Before 2019, some coronaviruses circulated in the population. They are the human coronaviruses 229E, NL63, OC43, and HKU1. The SARS-Cov-2 entered the scene in December 2019.
Every time a virus infects anyone, it mutates and changes to find a way to survive. That’s because everybody’s immune system is different. The specificity and properties of an individual’s antibodies, T-cells, B-cells, and others are formed based on their genetic makeup, vaccination status, prior exposure to other viruses, and health conditions.
Viruses do not think. They don’t have a brain. What they do is replicate, and errors or mutations happen. Some mutations are successful, and other mutations kill the virus.
If a SARS-CoV-2 encounters a group of people or a population that has been exposed to several viruses, then we can expect those people to have an “experienced” immune system that knows how to handle a wide range of viruses with several mutations. This enables that host to survive that virus.
If the mutations make the viruses more deadly, then the carrier either becomes symptomatic, seeks treatment, gets hospitalized and isolated, or dies—all of these separate the person infected with a more pathogenic variant from the rest of the population.

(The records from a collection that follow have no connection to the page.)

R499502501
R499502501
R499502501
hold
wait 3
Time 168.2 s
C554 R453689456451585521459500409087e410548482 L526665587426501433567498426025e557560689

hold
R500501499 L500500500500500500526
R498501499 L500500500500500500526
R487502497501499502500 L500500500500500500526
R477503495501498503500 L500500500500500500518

If the variant is less deadly or pathogenic, the infected carrier will be mildly symptomatic or asymptomatic, not seek treatment, and will not die. That means that variants with all those mutations will survive with their host and spread to the general population. The host with the subclinical infection will develop an immune response towards that variant.
This is the reason why viral epidemics go away even without vaccinations. The population develops herd immunity.
If genetic sequencing is done on those asymptomatic people who carry the viruses with more mutations, the genome sequencing will reveal the mutations that enabled them to survive and live among asymptomatic people.
This is what happened to the four vaccinated people where the omicron variants were isolated. All of them were asymptomatic, and the test was conducted routinely in Botswana because they were traveling.
You can find the link here.
Most probably, the omicron variant is widespread by now in Botswana and Africa.
That does not necessarily mean that the omicron variant is 100% nonfatal. Severe illness may happen if someone is immune-compromised and has several chronic conditions like obesity, hypertension, and diabetes.
If someone does not have a wide range of immune defense against the omicron, they may develop symptoms.
So, should you be afraid of the omicron variant? Personally, I will continue what I am currently doing.
My strategy at this time is to maintain a healthy immune response with diet and exercise. Continue hand washing and the use of hand sanitizers. Stay away from symptomatic people. I take the necessary supplements to optimize my immune system and treat early for any signs of viral infections.
You can find them here at 16 Ways to Avoid COVID-19 During the Holidays.
The next weeks will show if the omicron variant will live to its hype.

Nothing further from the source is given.